Escalier Glyphique 4, Dos Pilas, Petén, Guatemala, détail de la Marche 1

TRANSCRIPTION …-u.III:TAL:AL-u.K’ATUN-I.AK’:TAJ.j(a)-ti.III.a-je.n(e)-LOM:NAL-... TRANSLITTÉRATION PHONÉTIQUE … uooxtaál uk’atúŋ, i’ ak’táj ti’ Ooxajéŋ lomnáal... TRADUCTION LIBRE « … fut son troisième « katún » (au pouvoir), puis il dansa avec le sceptre de la Grande Fertilité… » TRADUCTION LITTÉRALE « … ce fut sa troisième pierre consacrée, puis il dansa avec le bâton pastoral-essence des Nombreux

Réveils… »

Monument 6, El Tortuguero, Tabasco, Mexique, détail

TRANSCRIPTION …-xa.a:je:s(e)-yo.OL:l(a)-... TRANSLITTÉRATION PHONÉTIQUE … xa’ ajés yoól... TRADUCTION LIBRE « … alors se réveillèrent les viscères… » TRADUCTION LITTÉRALE « … alors se réveillèrent les viscères… »

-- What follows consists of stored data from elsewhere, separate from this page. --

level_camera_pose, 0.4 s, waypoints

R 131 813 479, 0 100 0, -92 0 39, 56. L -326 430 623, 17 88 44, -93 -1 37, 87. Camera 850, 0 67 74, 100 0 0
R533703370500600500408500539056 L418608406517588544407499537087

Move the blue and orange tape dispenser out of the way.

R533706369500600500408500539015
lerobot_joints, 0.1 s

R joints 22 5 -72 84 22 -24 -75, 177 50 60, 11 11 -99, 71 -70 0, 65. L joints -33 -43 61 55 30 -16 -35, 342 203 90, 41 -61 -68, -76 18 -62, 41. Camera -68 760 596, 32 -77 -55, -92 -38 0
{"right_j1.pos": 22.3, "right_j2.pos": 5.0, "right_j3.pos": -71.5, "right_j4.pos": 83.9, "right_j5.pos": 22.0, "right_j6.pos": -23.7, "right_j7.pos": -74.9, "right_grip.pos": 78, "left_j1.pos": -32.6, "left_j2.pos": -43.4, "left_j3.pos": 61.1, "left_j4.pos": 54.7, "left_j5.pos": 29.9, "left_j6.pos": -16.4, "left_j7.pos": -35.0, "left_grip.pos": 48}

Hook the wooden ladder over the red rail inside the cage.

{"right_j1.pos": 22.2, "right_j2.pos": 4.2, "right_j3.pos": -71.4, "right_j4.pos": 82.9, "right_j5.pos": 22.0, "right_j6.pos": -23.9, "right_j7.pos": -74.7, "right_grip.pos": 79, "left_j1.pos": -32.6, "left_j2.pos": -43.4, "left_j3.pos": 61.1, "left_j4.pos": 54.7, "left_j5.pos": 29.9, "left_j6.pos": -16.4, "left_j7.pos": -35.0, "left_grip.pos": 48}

Il n’y avait donc plus de problèmes ultérieurs avec la syllabe je (T69), toujours étant qu’elle se situe

dans la partie inférieure du glyphe et non dans la supérieure. Dans le cas où elle se trouve dans la supérieure (par distribution du traceur maya), son son est signalé par d’autres signes qui terminent en -j. Analysons deux exemples du nom du gouverneur de Palenque qui souffrit la destruction de son centre cérémoniel :

AJ.je.n(e):OL:l(a) = Ajéŋ [Y]Oól [Máat] = Celui qui Réveille le Cœur [du Cormoran]

(Cas de signe que précède avec terminaison en -j)

a:je.n(e):OL-ma:t(a) = Ajéŋ [Y]Oól Máat = Celui qui Réveille le Cœur du Cormoran

(Cas commun)

CONCLUSIONS

Arrivés au terme de la recherche, nous pouvons la résumer de cette manière, ayant maintenant compris que la jupe de la dame « procréatrice de divinités » l’indique comme « l’élue » :

1. Le signe T69 indique la syllabe p’e lorsqu’il se trouve en position de superfixe et la syllabe je lorsqu’il occupe la position de suffixe ou est précédé par un autre signe qui termine en -j. Pour l’antérieur nous avons décidé de faire référence au premier cas en lui donnant le numéro T69e, et au deuxième T69. S’il y a des doutes, il est suffisant de vérifier si les « rayures » se trouvent en haut ou en bas.

T69e = p’e

T69 = je

T69cpl = je

2. Les signes T610 et T613 indiquent sans aucun doute le logogramme P’EL. Le premier était utilisé

dans la période du Classique et le deuxième dans les codex mayas.

T610 = P’EL

T613 = P’EL

3. Les signes T31, T267 et T348 indiquent la séquence I-AK, c’est-à-dire, juunák. 4. Le signe pour la syllabe me, que de nombreux chercheurs ont mis en doute, a définitivement disparu

du syllabaire. Il faudra le chercher.